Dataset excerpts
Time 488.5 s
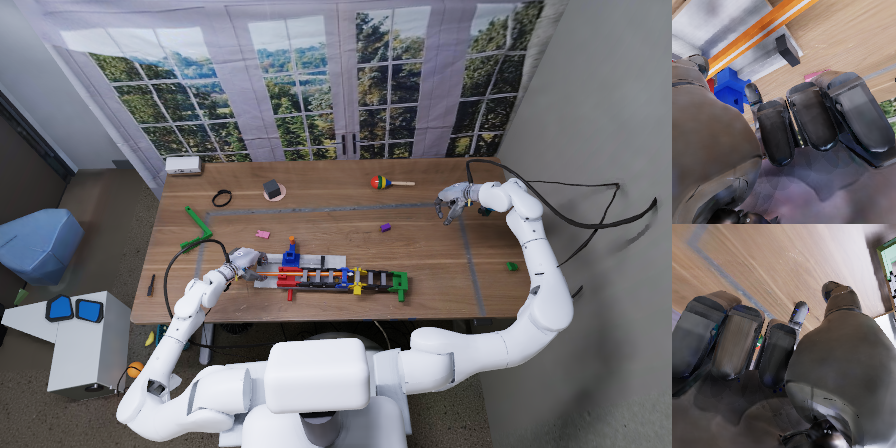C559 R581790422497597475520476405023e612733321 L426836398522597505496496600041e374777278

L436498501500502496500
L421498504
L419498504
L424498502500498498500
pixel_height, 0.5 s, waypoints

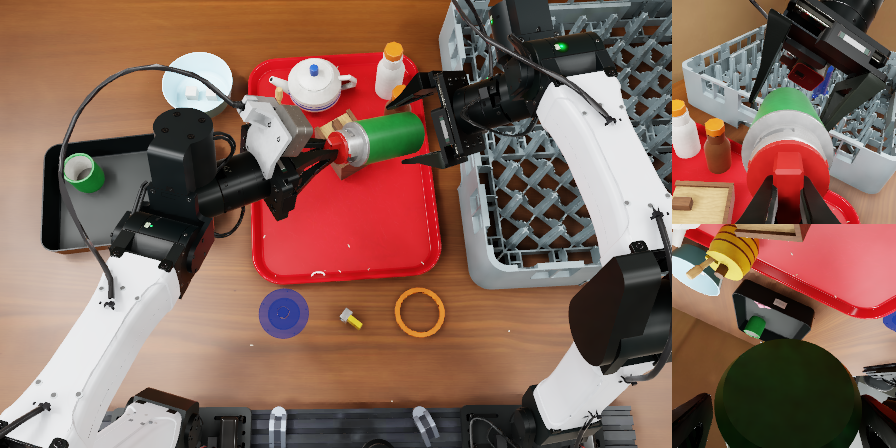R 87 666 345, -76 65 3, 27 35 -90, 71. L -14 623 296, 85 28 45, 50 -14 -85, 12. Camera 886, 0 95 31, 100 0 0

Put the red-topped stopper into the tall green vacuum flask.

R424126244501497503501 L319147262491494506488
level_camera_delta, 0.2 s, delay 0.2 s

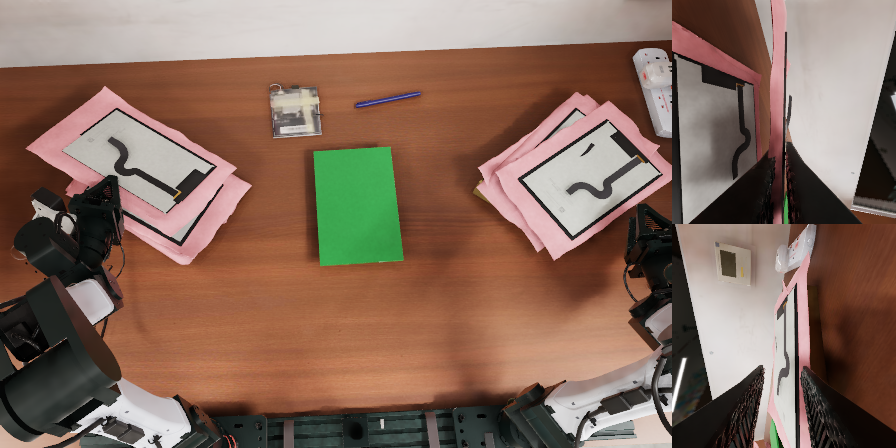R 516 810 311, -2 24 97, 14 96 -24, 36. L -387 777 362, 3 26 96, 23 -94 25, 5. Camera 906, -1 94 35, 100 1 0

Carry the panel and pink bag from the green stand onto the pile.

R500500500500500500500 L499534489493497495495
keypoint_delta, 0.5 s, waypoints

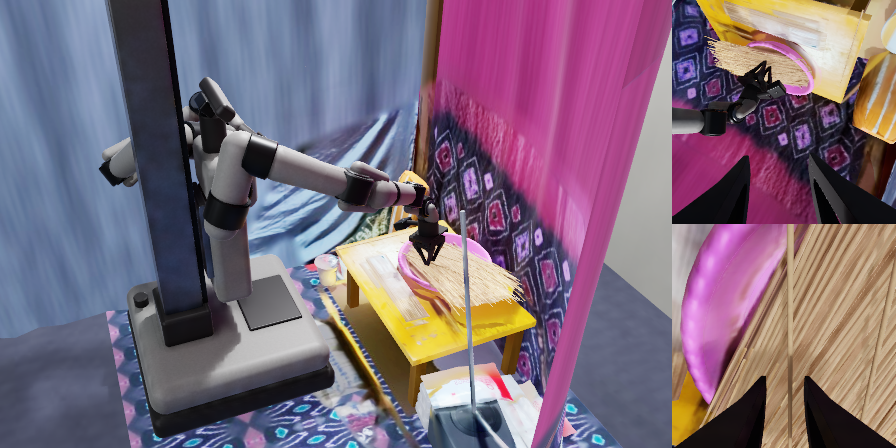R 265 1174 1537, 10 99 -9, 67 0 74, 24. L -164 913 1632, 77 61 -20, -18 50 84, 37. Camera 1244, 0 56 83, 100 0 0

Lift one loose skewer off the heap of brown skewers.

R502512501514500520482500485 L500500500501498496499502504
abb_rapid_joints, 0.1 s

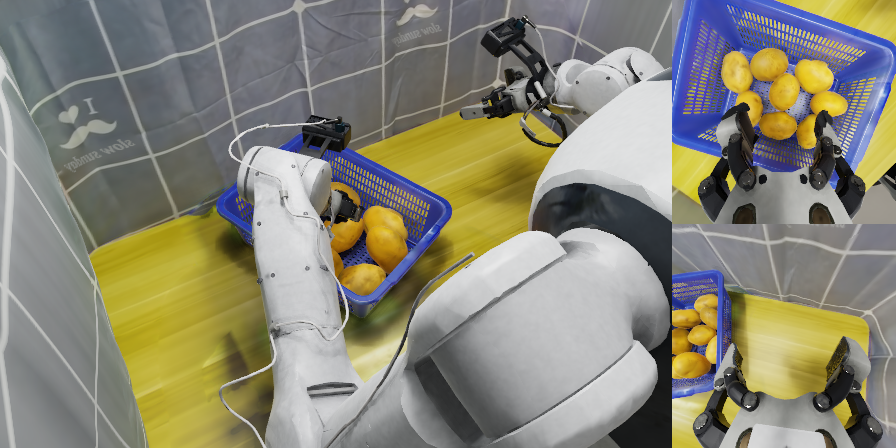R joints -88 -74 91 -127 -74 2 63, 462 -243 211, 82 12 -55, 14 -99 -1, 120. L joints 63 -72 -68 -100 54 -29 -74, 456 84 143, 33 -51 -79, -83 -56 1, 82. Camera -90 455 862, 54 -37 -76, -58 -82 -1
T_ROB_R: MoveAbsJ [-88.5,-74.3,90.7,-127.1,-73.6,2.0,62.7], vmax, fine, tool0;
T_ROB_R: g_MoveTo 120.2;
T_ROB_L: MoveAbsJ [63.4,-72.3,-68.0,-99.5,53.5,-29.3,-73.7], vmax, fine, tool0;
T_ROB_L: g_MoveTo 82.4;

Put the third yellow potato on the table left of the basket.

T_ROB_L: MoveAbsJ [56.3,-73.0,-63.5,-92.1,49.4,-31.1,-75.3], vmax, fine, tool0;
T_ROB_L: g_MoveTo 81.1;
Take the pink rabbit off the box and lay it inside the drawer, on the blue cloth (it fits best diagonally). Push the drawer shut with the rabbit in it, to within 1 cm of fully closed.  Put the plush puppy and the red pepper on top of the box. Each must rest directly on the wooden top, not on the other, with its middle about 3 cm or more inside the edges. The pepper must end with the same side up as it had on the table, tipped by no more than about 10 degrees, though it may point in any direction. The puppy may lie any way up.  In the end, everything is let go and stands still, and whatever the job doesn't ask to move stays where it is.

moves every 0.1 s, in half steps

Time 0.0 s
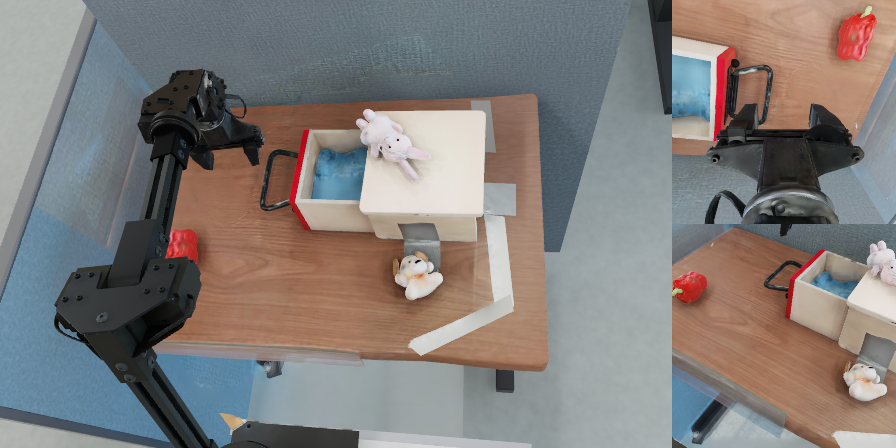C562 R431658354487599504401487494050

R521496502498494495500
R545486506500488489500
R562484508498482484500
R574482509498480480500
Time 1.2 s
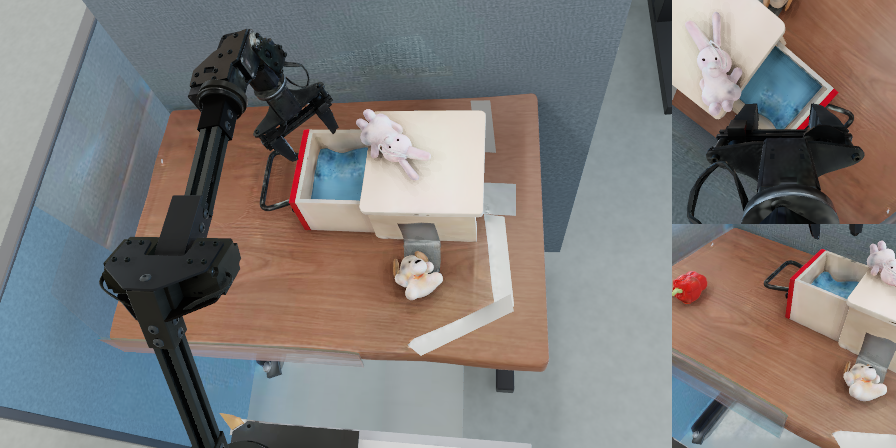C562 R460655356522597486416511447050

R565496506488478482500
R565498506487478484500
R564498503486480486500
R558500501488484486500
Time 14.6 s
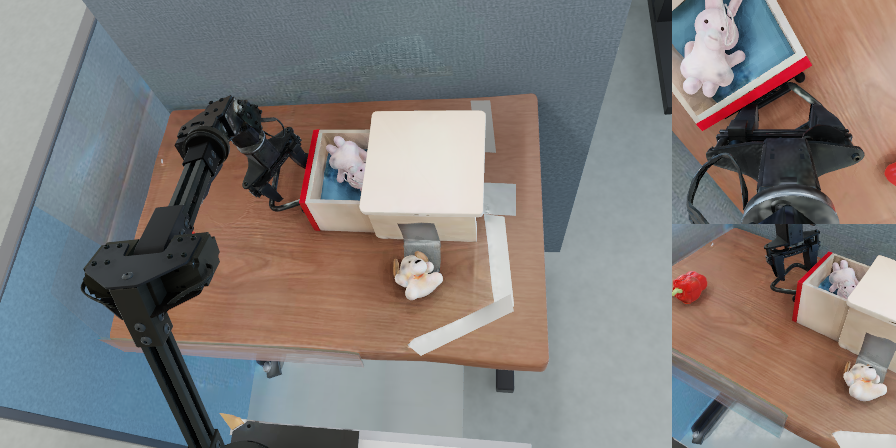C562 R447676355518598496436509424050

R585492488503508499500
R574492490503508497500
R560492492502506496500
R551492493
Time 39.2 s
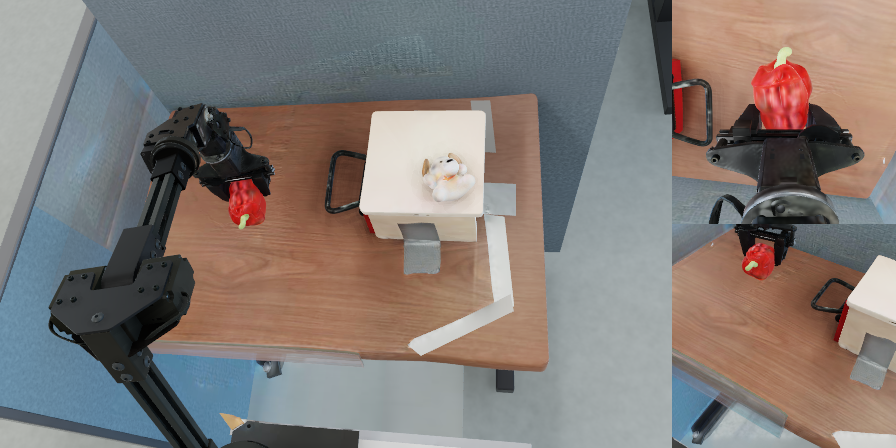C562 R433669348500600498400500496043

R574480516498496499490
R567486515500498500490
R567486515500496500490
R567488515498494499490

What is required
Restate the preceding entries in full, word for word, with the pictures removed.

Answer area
Time 488.5 s
C559 R581790422497597475520476405023e612733321 L426836398522597505496496600041e374777278

L436498501500502496500
L421498504
L419498504
L424498502500498498500
pixel_height, 0.5 s, waypoints

R 87 666 345, -76 65 3, 27 35 -90, 71. L -14 623 296, 85 28 45, 50 -14 -85, 12. Camera 886, 0 95 31, 100 0 0

Put the red-topped stopper into the tall green vacuum flask.

R424126244501497503501 L319147262491494506488
level_camera_delta, 0.2 s, delay 0.2 s

R 516 810 311, -2 24 97, 14 96 -24, 36. L -387 777 362, 3 26 96, 23 -94 25, 5. Camera 906, -1 94 35, 100 1 0

Carry the panel and pink bag from the green stand onto the pile.

R500500500500500500500 L499534489493497495495
keypoint_delta, 0.5 s, waypoints

R 265 1174 1537, 10 99 -9, 67 0 74, 24. L -164 913 1632, 77 61 -20, -18 50 84, 37. Camera 1244, 0 56 83, 100 0 0

Lift one loose skewer off the heap of brown skewers.

R502512501514500520482500485 L500500500501498496499502504
abb_rapid_joints, 0.1 s

R joints -88 -74 91 -127 -74 2 63, 462 -243 211, 82 12 -55, 14 -99 -1, 120. L joints 63 -72 -68 -100 54 -29 -74, 456 84 143, 33 -51 -79, -83 -56 1, 82. Camera -90 455 862, 54 -37 -76, -58 -82 -1
T_ROB_R: MoveAbsJ [-88.5,-74.3,90.7,-127.1,-73.6,2.0,62.7], vmax, fine, tool0;
T_ROB_R: g_MoveTo 120.2;
T_ROB_L: MoveAbsJ [63.4,-72.3,-68.0,-99.5,53.5,-29.3,-73.7], vmax, fine, tool0;
T_ROB_L: g_MoveTo 82.4;

Put the third yellow potato on the table left of the basket.

T_ROB_L: MoveAbsJ [56.3,-73.0,-63.5,-92.1,49.4,-31.1,-75.3], vmax, fine, tool0;
T_ROB_L: g_MoveTo 81.1;
Take the pink rabbit off the box and lay it inside the drawer, on the blue cloth (it fits best diagonally). Push the drawer shut with the rabbit in it, to within 1 cm of fully closed.  Put the plush puppy and the red pepper on top of the box. Each must rest directly on the wooden top, not on the other, with its middle about 3 cm or more inside the edges. The pepper must end with the same side up as it had on the table, tipped by no more than about 10 degrees, though it may point in any direction. The puppy may lie any way up.  In the end, everything is let go and stands still, and whatever the job doesn't ask to move stays where it is.

moves every 0.1 s, in half steps

Time 0.0 s
C562 R431658354487599504401487494050

R521496502498494495500
R545486506500488489500
R562484508498482484500
R574482509498480480500
Time 1.2 s
C562 R460655356522597486416511447050

R565496506488478482500
R565498506487478484500
R564498503486480486500
R558500501488484486500
Time 14.6 s
C562 R447676355518598496436509424050

R585492488503508499500
R574492490503508497500
R560492492502506496500
R551492493
Time 39.2 s
C562 R433669348500600498400500496043

R574480516498496499490
R567486515500498500490
R567486515500496500490
R567488515498494499490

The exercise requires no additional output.